E como espera voltar com o time em qual situação?
Bom, aí vou chutar o balde. Espero que o time já seja campeão do Campeonato Carioca, campeão da Copa Libertadores e na primeira colocação do Campeonato Brasileiro. Espero voltar com o Vasco campeão (risos). O Cristovão tem feito um ótimo trabalho, muito bom mesmo. O grupo é forte, um grupo muito bom. Dá prazer trabalhar no Vasco.
Desde que você sofreu o AVC, torcedores, jogadores, seja de Vasco ou de algum rival, deram várias manifestações de carinho...
Espero que eu possa viver bastante para agradecer todas as pessoas que torceram, rezaram... Tanta gente que torceu, rezou para mim. Espero viver muito para agradecer a cada pessoa. Recebi um grande número de correspondências. Quero responder a todos. Ainda não escrevi porque estou com dificuldade para escrever. Enfim, só tenho a agradecer. Fiquei muito feliz com cada manifestação de carinho dos torcedores e dos jogadores. Quero retribuir esse apoio.
Ricardo Gomes: um paciente dedicado
Neste período de recuperação, Ricardo Gomes tem se mostrado um paciente muito dedicado, é o que garante José Vicente Martins, fisioterapeuta e professor de fisioterapia neurológica na UFRJ, responsável pelo trabalho realizado com o treinador.

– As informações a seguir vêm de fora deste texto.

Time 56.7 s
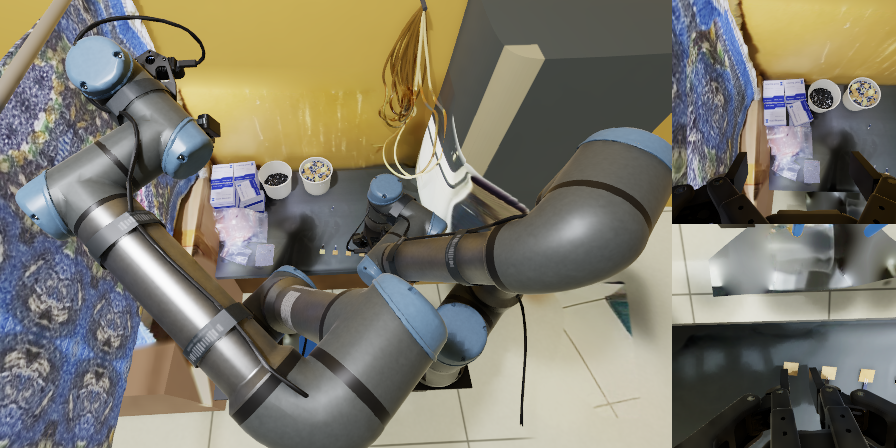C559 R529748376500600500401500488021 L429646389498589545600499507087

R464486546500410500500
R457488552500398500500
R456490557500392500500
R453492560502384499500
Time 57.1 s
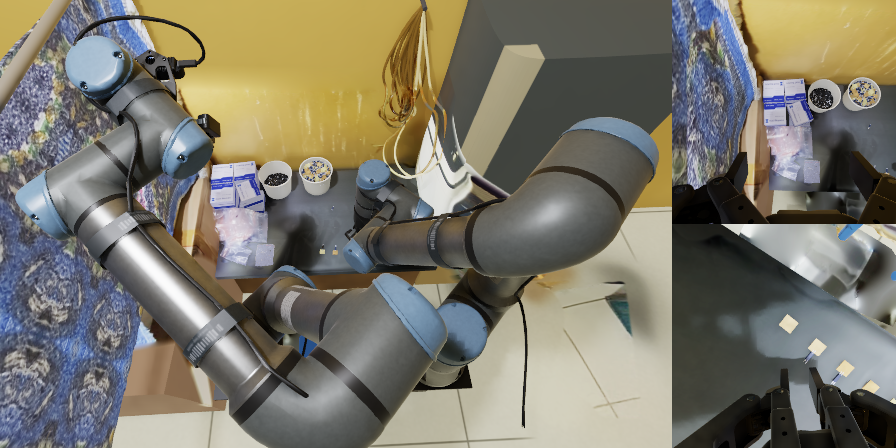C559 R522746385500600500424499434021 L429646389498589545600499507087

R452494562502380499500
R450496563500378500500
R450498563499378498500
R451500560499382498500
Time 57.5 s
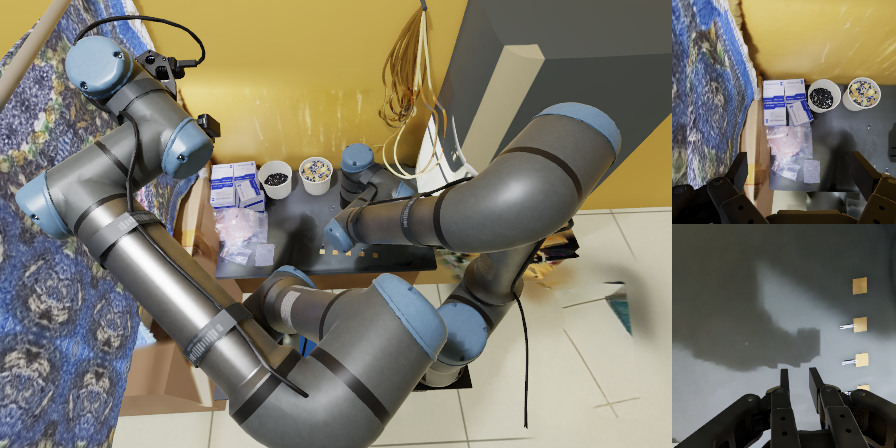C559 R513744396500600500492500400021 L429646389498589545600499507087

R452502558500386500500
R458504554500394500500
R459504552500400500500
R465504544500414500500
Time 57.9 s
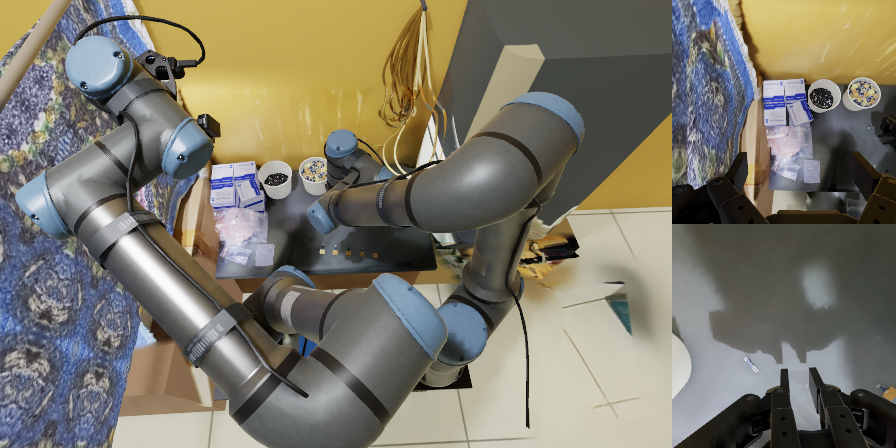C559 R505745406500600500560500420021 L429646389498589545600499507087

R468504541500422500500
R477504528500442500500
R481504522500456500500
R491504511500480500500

– Sou formado há 20 anos e poucas vezes vi um paciente como o Ricardo. Muito empenhado, dedicado, disciplinado. Não falta, chega no horário. Às vezes, chega até antes. Em nenhum momento pede para parar. Poucas vezes vi um paciente com essa determinação.
Ricardo faz 1h30 de fisioterapia diariamente. Os exercícios variam, mas visam fortalecer os membros superiores e os músculos responsáveis pela locomoção. Há também a fonoaudiologia para trazer a falar ao ritmo normal. O avanço é gradual, mas constante.
– Hoje ele dirige sozinho, anda na rua sozinho, é independente em todas as atividades. Claro que anda melhor com uma bengalinha simples. Mas é capaz de subir e andar sem bengala – diz José.
José Martins e Ricardo têm um laço de união: a paixão pelo Vasco. O fisioterapeuta é vascaíno doente e, de vez em quando, até fala de futebol com o seu paciente.
– Sou vascaíno e acabamos conversando sobre futebol. Mas tenho um filosofia: o Ricardo é meu paciente. As questões de futebol são secundárias. Ele tem uma paixão muito grande pelo Vasco. Diz que, hoje, ele é vascaíno e isso nos deixa muito feliz. Eu já ia a estádio, agora vou com mais frequência. Quem xingar o Ricardo eu vou ter de brigar – brinca.